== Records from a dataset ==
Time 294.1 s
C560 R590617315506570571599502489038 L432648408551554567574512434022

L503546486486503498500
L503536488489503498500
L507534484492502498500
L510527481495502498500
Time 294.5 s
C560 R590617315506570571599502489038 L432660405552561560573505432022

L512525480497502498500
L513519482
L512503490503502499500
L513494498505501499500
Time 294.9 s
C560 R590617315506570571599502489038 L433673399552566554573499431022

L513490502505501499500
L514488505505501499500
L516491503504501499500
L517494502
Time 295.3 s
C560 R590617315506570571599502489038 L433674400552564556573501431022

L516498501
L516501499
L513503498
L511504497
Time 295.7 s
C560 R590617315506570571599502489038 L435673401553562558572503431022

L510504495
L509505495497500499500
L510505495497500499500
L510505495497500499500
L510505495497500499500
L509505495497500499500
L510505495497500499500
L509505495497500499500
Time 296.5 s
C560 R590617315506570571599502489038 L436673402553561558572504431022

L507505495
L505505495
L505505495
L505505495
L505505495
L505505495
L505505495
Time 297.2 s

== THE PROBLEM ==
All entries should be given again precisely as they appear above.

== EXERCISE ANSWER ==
Time 294.1 s
C560 R590617315506570571599502489038 L432648408551554567574512434022

L503546486486503498500
L503536488489503498500
L507534484492502498500
L510527481495502498500
Time 294.5 s
C560 R590617315506570571599502489038 L432660405552561560573505432022

L512525480497502498500
L513519482
L512503490503502499500
L513494498505501499500
Time 294.9 s
C560 R590617315506570571599502489038 L433673399552566554573499431022

L513490502505501499500
L514488505505501499500
L516491503504501499500
L517494502
Time 295.3 s
C560 R590617315506570571599502489038 L433674400552564556573501431022

L516498501
L516501499
L513503498
L511504497
Time 295.7 s
C560 R590617315506570571599502489038 L435673401553562558572503431022

L510504495
L509505495497500499500
L510505495497500499500
L510505495497500499500
L510505495497500499500
L509505495497500499500
L510505495497500499500
L509505495497500499500
Time 296.5 s
C560 R590617315506570571599502489038 L436673402553561558572504431022

L507505495
L505505495
L505505495
L505505495
L505505495
L505505495
L505505495
Time 297.2 s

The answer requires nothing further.